UNE SORTIE QUI SE TERMINE MAL
Hier, comme tous les matins, Tilt est sorti avec son maître. Au retour de promenade, profitant d’un moment d’inattention, il s’est roulé sur le sol.
Comme il faisait encore nuit, Michel était incapable de voir dans quoi Tilt s’était roulé avec autant de volupté. Une chose était certaine : c’était dans quelque chose de malodorant.

Furieux, Michel n’ayant à la main qu’un sac contenant des morceaux de pain destinés aux oiseaux, lui en a donné un coup. Cela lui a peut-être fait un peu mal car il a couiné.
Sous les injures de son Maître Tilt est rentré précipitamment à la maison, ne se faisant pas prier pour une fois.
Arrivé à l’appartement, Michel l’a essuyé et nettoyé avec des lingettes puis lui a dit d’aller dans son panier.
Tilt a obéi mais dès que Michel s’est éloigné, il s’est précipité dans la chambre où je me trouvais et il s’est jeté sur moi pour que je le prenne dans les bras. Bien entendu, j’ai dit « non » et je me suis détournée sans même le regarder.
J’ai mis mon manteau et mes chaussures. D’habitude, Tilt rapplique dès que je touche aux chaussures mais pas cette fois.
Il était resté dans la chambre, assis à l’endroit où j’avais refusé de le prendre.
Son attitude incarnait le désespoir.
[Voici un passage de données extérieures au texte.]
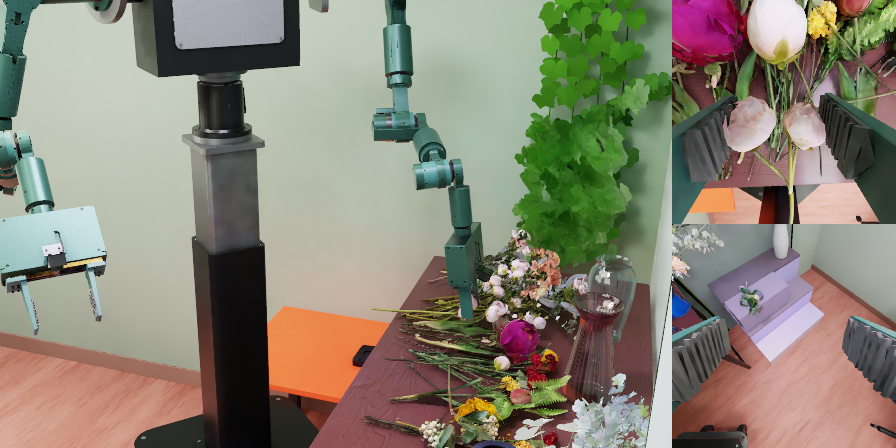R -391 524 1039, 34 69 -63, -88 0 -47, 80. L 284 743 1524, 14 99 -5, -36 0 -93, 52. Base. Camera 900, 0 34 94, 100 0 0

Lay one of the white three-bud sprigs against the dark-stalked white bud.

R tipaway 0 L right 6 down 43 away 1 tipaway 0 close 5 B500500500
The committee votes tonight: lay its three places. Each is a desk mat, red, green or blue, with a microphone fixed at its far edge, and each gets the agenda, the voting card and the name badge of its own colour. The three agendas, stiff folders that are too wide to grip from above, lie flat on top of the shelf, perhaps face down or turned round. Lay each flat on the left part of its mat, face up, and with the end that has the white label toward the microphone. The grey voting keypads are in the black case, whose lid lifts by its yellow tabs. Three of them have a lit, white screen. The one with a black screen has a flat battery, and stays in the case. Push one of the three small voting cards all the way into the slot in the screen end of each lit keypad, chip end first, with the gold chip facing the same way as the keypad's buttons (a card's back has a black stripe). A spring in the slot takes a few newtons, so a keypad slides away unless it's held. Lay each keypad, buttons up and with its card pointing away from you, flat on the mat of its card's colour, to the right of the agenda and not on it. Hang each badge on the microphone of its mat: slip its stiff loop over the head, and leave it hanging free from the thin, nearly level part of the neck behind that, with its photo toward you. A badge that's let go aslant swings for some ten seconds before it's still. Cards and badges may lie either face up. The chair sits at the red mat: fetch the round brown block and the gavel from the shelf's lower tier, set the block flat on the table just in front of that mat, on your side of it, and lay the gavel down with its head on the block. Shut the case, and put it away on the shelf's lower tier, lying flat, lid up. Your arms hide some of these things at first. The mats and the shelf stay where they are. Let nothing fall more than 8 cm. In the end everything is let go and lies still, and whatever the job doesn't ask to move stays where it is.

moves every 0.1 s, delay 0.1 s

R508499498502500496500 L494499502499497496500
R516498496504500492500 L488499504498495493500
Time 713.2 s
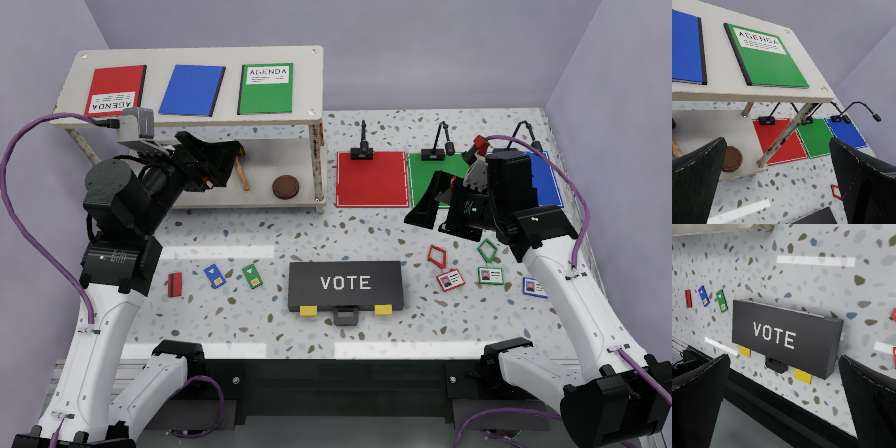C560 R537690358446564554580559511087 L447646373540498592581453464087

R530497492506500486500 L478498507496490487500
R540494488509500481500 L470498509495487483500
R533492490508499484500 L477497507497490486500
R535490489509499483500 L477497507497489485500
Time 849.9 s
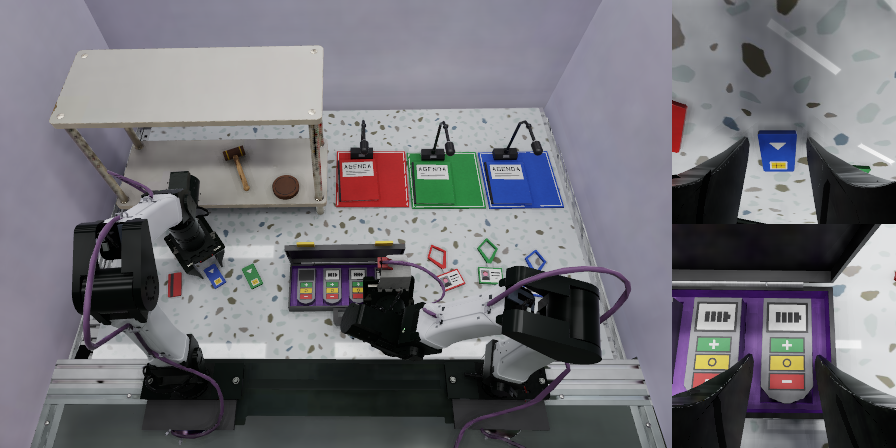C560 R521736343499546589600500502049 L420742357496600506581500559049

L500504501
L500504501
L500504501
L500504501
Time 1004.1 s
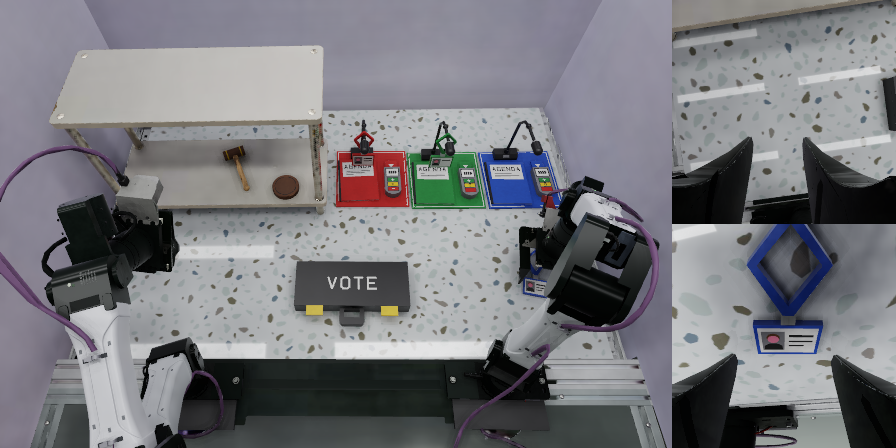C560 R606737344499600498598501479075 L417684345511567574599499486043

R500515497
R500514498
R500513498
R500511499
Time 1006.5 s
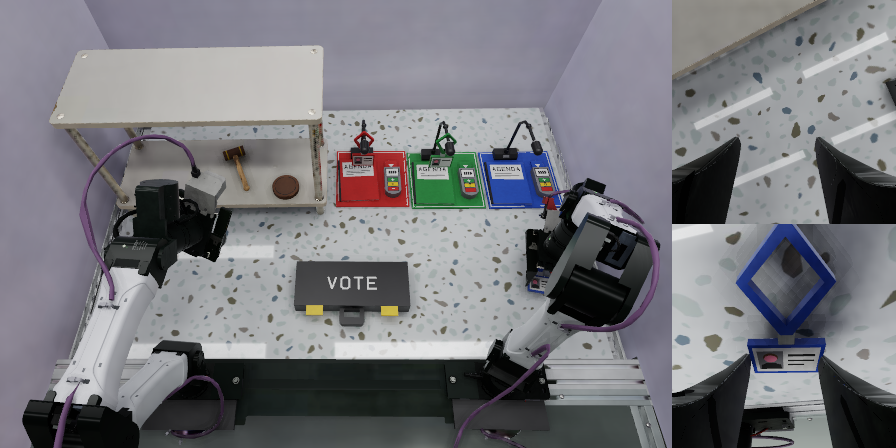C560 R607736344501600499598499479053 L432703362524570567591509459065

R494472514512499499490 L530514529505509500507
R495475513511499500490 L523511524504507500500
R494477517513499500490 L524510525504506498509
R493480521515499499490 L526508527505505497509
J’ai eu envie de le serrer contre moi, mais il ne fallait pas… D’une voix dure j’ai dit « viens ».
Il s’est levé et marchant la truffe contre mes talons, queue rentrée, il m’a suivie. J’ai attaché la laisse sans qu’il relève la tête. Il est monté dans l’ascenseur, a traversé le garage, a sauté dans la voiture et s’est adossé à la porte, les yeux entre-ouverts fixés sur moi, parfaitement immobile dans une attitude apeurée.
Je faisais celle qui ne le voyait pas. Je suis descendue de voiture pour acheter le pain, il est resté avec son Maître. D’habitude il passe sur mon siège et va s’asseoir sur ses genoux. Là il n’a pas bougé.
Il n’a pas bougé non plus quand j ‘ai posé le pain à quelques centimètres de lui.
Je me suis assise et Michel qui suivait la scène dans le rétroviseur, pris de pitié, a dit : « appelle--le… »
J’ai dit « Viens », il n’a pas bougé, je me suis retournée, l’ai regardé et j’ai dit une nouvelle fois « viens » d’une voix douce.
Alors tout doucement, il est venu sur mes genoux, a blotti sa tête dans le pli de mon bras et pendant les vingt minutes de voyage, n’a pas bougé…
Ce n’est que petit-à petit qu’il a retrouvé au cours de la journée sa bonne humeur habituelle.